Image credit: SMART AMR
Researchers from the Singapore-MIT Alliance for Research and Technology (SMART) Antimicrobial Resistance (AMR) group, in collaboration with SCELSE at Nanyang Technological University (NTU Singapore), Massachusetts Institute of Technology (MIT), and University of Geneva (UNIGE), have uncovered how the bacterium Enterococcus faecalis (E. faecalis) disrupts immune responses to cause persistent wound infections.

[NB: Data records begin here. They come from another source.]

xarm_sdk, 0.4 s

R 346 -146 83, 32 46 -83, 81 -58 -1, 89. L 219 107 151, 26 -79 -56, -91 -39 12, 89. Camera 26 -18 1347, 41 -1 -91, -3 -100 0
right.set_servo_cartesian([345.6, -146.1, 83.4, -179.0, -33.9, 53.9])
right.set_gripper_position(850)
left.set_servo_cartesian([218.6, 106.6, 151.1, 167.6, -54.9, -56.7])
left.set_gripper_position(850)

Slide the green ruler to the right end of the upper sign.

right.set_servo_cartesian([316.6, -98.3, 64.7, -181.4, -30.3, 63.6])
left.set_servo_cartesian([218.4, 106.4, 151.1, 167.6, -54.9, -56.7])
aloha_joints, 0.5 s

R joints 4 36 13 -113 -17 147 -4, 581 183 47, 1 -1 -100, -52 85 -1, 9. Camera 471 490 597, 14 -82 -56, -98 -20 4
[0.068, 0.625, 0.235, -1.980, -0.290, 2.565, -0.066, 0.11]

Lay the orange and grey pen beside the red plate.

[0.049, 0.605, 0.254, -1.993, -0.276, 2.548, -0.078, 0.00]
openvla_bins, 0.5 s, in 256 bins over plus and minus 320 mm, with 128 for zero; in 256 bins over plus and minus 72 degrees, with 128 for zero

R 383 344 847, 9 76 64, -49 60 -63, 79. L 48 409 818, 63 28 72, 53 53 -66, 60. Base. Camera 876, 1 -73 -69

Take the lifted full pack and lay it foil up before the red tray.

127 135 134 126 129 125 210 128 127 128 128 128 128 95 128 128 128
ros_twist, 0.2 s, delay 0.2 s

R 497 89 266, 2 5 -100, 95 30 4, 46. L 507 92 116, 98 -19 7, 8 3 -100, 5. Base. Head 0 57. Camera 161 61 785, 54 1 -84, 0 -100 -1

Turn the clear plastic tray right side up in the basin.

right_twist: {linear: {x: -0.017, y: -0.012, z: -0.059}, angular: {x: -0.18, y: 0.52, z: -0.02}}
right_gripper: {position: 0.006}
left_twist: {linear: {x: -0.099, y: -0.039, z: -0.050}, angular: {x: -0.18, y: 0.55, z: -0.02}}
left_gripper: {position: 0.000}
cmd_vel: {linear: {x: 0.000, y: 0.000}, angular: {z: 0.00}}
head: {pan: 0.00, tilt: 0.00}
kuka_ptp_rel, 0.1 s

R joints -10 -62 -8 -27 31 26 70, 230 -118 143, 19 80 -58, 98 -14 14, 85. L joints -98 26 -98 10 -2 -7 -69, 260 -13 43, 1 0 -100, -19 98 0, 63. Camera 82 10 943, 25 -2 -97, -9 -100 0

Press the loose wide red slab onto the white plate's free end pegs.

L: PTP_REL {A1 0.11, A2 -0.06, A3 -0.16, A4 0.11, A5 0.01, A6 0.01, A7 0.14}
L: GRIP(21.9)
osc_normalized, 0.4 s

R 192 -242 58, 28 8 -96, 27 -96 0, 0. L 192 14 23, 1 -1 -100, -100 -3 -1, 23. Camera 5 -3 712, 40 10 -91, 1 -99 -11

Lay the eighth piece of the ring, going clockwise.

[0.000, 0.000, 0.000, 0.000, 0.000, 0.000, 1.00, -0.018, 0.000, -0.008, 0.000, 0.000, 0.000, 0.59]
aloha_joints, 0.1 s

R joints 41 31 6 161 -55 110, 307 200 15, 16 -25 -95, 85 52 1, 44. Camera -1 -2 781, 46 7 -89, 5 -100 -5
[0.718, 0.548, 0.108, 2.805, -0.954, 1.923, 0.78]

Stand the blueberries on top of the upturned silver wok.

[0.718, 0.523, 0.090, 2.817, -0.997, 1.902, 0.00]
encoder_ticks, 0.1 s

The study reveals that E. faecalis releases lactic acid during infection, acidifying the wound environment. This suppresses macrophage activation—immune cells critical for clearing infections—by silencing the NF-kB alarm signal. Lactic acid enters macrophages via the MCT-1 transporter and binds to the GPR81 receptor, blocking immune signaling and preventing the cells from sending "danger" signals. This two-step mechanism allows E. faecalis to persist in wounds, creating conditions for multi-species infections that are harder to treat.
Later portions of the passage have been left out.